- Education: University of Pittsburgh (PhD, 1975)
- Scientific career
- Fields: Psychology, sociology of religion, demography
- Workplaces: Brandeis University

= Leonard Saxe =

American social psychologist (born 1947)

Leonard Saxe (born June 12, 1947) is an American social psychologist whose work focuses on social psychology, sociology of religion, and American Jewry. He is currently the Klutznick Professor of Contemporary Jewish Studies and Social Policy at Brandeis University and the director of the Cohen Center for Modern Jewish Studies and the Steinhardt Social Research Institute at Brandeis.

== Polygraph research and critiques ==
Saxe’s research has been influential in the scientific evaluation of polygraph testing and its validity. In 1985, Saxe co-authored The Validity of Polygraph Testing: Scientific Analysis and Public Controversy, a peer reviewed article assessing the theoretical foundations and empirical evidence for polygraph use.
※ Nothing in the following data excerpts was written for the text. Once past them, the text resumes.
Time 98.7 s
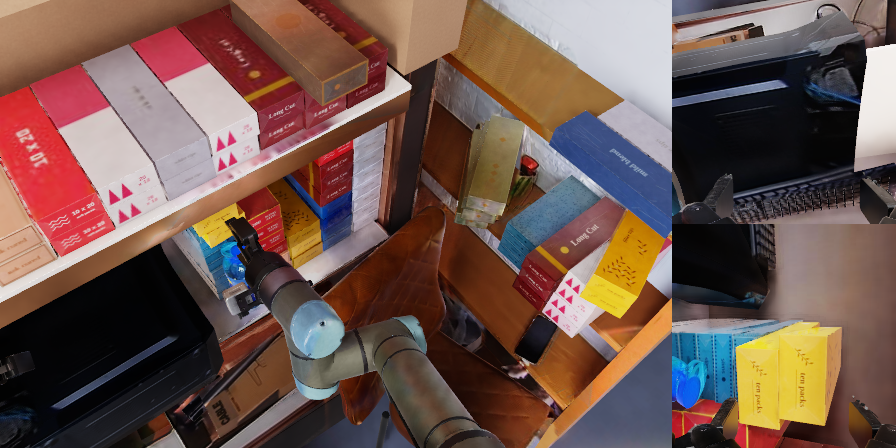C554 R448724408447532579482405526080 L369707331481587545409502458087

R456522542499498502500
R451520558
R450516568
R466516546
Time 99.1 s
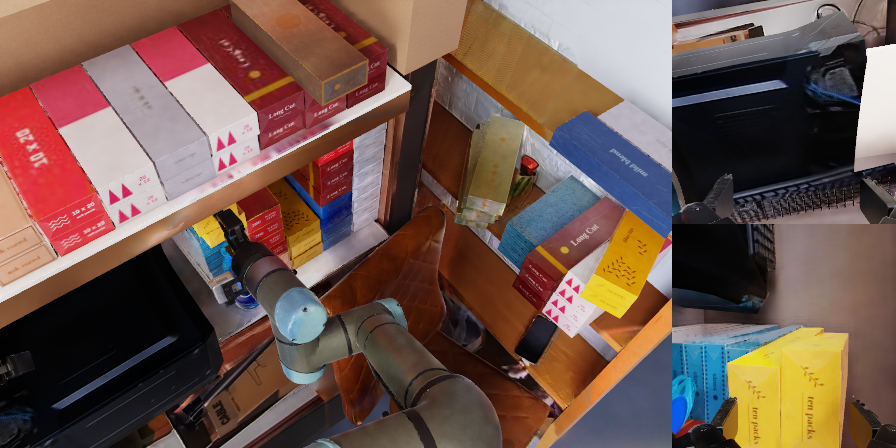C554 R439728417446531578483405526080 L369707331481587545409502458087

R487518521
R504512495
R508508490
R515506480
This work concluded that serious problems exist in both the rationale and supporting evidence for polygraph accuracy, particularly for proposed government screening applications, and highlighted limitations in the scientific support for claims of high validity.

Saxe was a principal investigator on broader scientific evaluations of polygraph testing, including a comprehensive review examining the nature and application of polygraph assessments. These evaluations determined that the polygraph instrument itself does not detect deception but instead records physiological responses that must be interpreted by examiners, and that available scientific evidence is insufficient to establish general validity across contexts.
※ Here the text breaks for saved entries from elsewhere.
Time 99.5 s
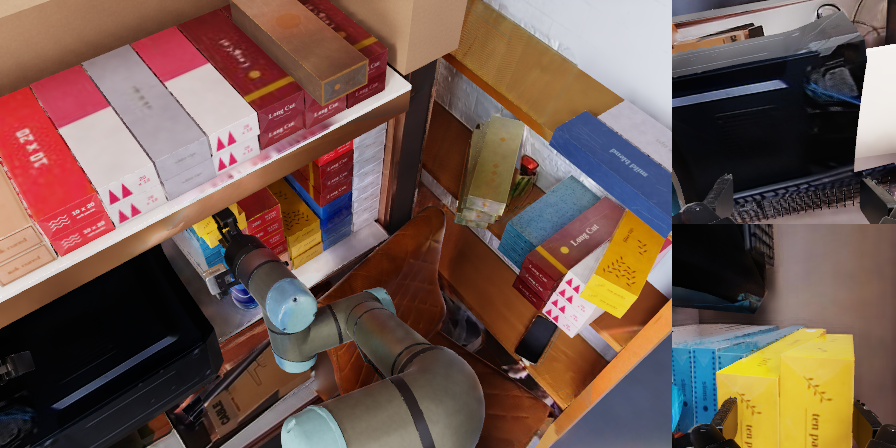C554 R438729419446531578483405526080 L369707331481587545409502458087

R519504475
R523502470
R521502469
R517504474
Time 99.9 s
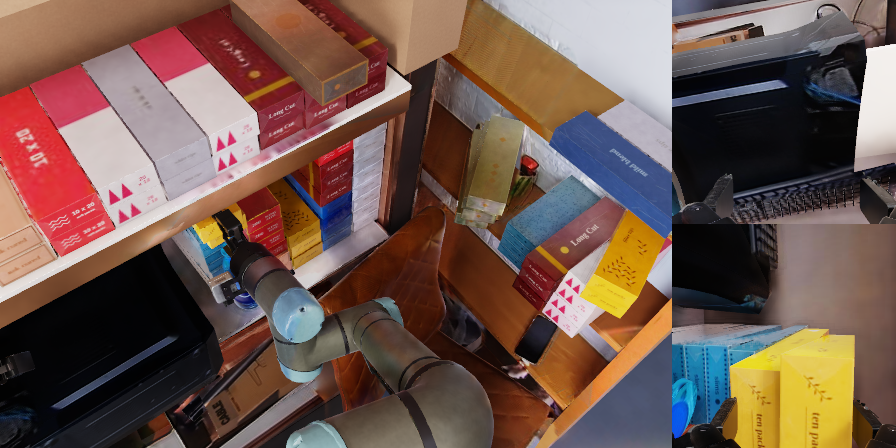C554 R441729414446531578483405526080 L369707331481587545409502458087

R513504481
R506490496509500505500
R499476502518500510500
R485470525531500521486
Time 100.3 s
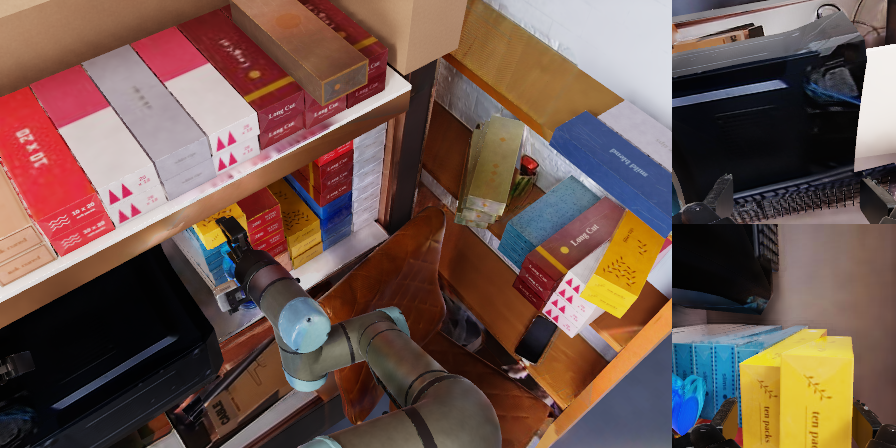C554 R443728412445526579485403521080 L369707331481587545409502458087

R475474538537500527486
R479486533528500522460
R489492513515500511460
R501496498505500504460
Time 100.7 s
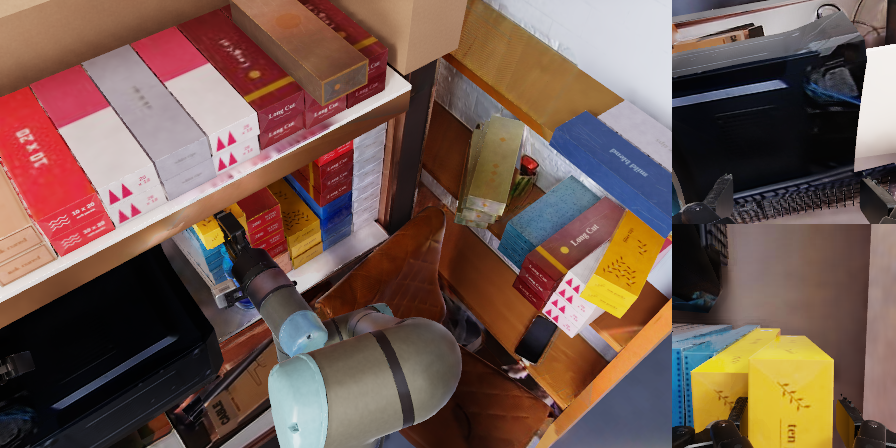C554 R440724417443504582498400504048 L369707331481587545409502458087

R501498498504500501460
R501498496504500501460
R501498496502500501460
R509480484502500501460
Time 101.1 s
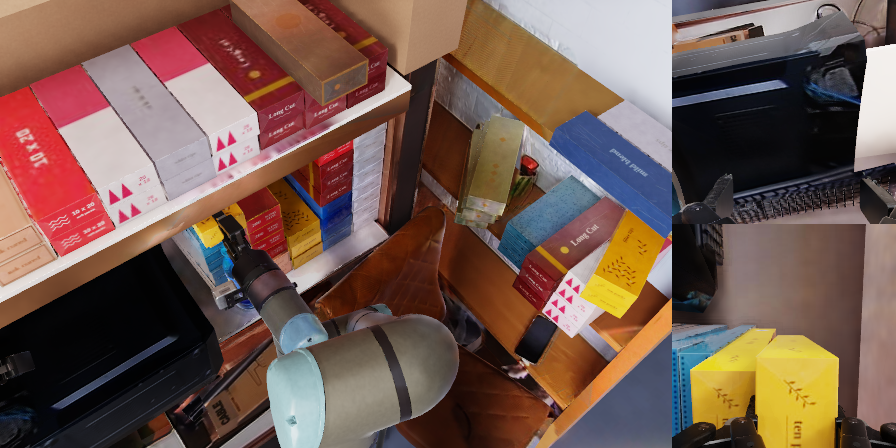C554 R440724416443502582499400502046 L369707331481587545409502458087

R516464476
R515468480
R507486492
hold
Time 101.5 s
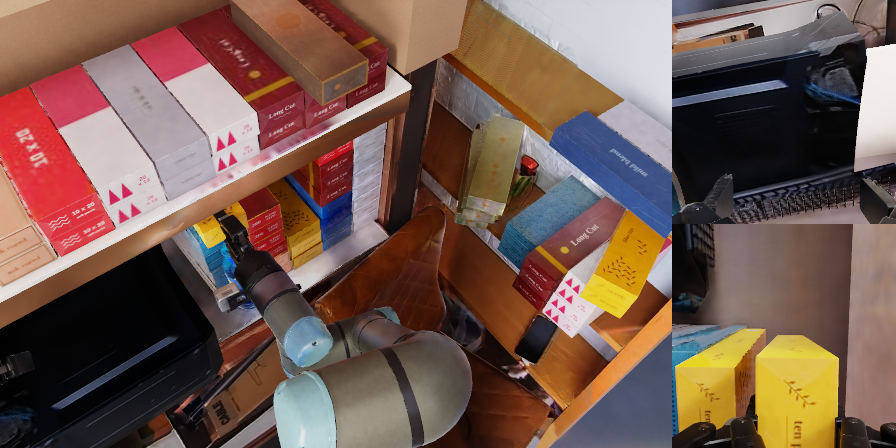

In collaboration with Gershon Ben-Shakhar, Saxe also examined the admissibility of polygraph evidence in legal settings, arguing that traditional standards for scientific evidence (such as those outlined in Daubert v. Merrell Dow Pharmaceuticals, Inc.) reveal a lack of methodological support for polygraph reliability and consistency.

Saxe’s research has been cited in discussions of public policy and legislation related to polygraph use, including debates over the reliability of polygraph evidence in court and its role in employment screening, underscoring the scientific controversy surrounding polygraph testing.

== Sociological research ==
Saxe has conducted a number of studies on the American Jewish community. Saxe's research points to a more positive outlook on concerns of the American Jewish community. His figures show larger than previously reported estimates of the population size of American Jewry.

===2010 Census of American Jews===
In 2010, Saxe, along with sociologists Elizabeth Tighe and Charles Kadushin published their secondary data findings from local Jewish community studies. Their findings were intended to act as a census of American Jews, as the National Jewish Population Survey had been cancelled due to budget constraints.

===Birthright-Taglit studies===
Saxe has conducted a number of studies on the effect of the Birthright-Taglit program on young American Jews.

==Awards==
In 2012, Saxe was the recipient of the ASSJ's Marshall Sklare Award for his contributions to the social scientific study of contemporary Jewry.